How to use a regulator to reduce time delay in an analytical system

Swagelok Corporation
Wednesday, 05 May, 2010


Process measurements are instantaneous but analyser responses never are. From the tap to the analyser, there is always a time delay. Unfortunately, this delay is often underestimated or misunderstood.

Time delay is defined as the amount of time it takes for a new sample to reach the analyser. One way to control time delay is with a regulator. Regulators control pressure, and pressure in an analytical system is closely related to time. In the case of gas systems with a controlled flow rate, the lower the pressure, the shorter the time delay.

Delay may occur in any of the major parts of an analytical instrumentation (AI) system (Figure 1), including the process line, tap and probe, field station, transport line, sample conditioning system, stream switching system, and analyser.

Time delay is cumulative. It consists of the total amount of time it takes for fluid to travel from the latest step in the process line to the analyser, including time required for analysis in the analyser.

For now, we will focus on the field station and the important role of a regulator in reducing time delay there.

Before the field station

Minimising time delay begins with the location of the tap. It is best to locate the tap as close to the analyser as possible, but it should be upstream of sources of delay, such as drums, tanks, dead legs, stagnant lines, or redundant or obsolete equipment.

  

 
Figure 1: Basic sections of an AI sampling system.

When sampling a liquid, pressure at the tap should be sufficient to deliver the sample through the transport lines or fast loop without a pump, an expensive component that introduces performance variables.

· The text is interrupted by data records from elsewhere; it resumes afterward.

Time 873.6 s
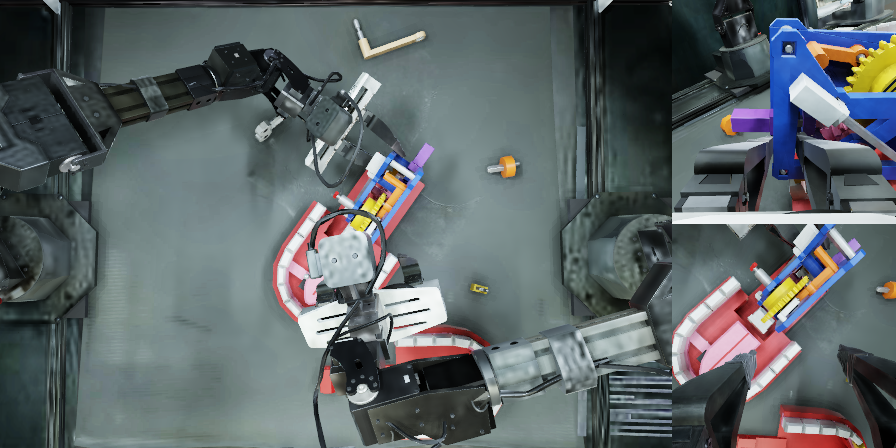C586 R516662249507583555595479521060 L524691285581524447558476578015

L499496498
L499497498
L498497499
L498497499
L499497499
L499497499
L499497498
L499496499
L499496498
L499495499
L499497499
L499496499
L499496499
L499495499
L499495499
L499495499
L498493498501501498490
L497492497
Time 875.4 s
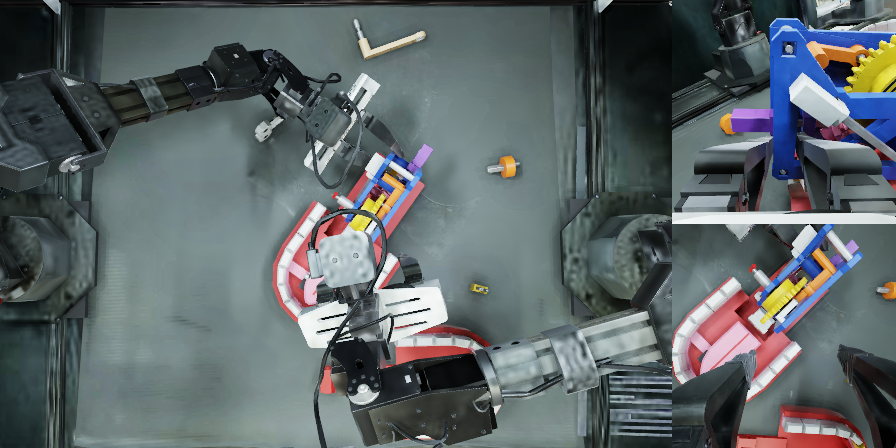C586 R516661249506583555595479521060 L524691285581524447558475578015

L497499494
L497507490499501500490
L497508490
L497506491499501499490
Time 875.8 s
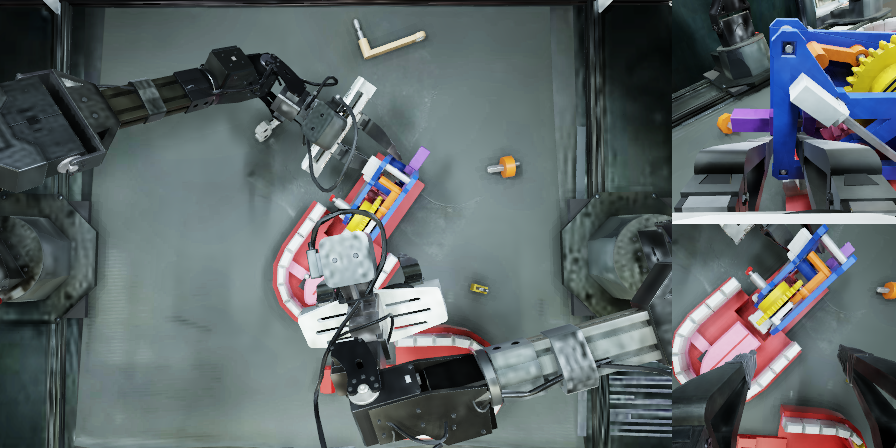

In many cases, you may not be able to dictate the location of the tap. You may have to make do with an existing tap location, and often an existing analyser shed location as well.

If the tap is a long distance from the analyser, a fast loop is recommended as a means of quickly delivering fluid to the analyser and returning the unused portion to the process.

In most analytical instrumentation systems, another source of time delay is the probe. The larger the probe’s volume, the greater the delay. Volume will be affected both by the length and width of the probe. Therefore, when attempting to minimise time delay, choose a low-volume probe.

At the field station

In cases where the analyser requires a liquid sample, a regulator in the field station is not employed. It is better to keep liquids at high pressure to avoid the formation of bubbles.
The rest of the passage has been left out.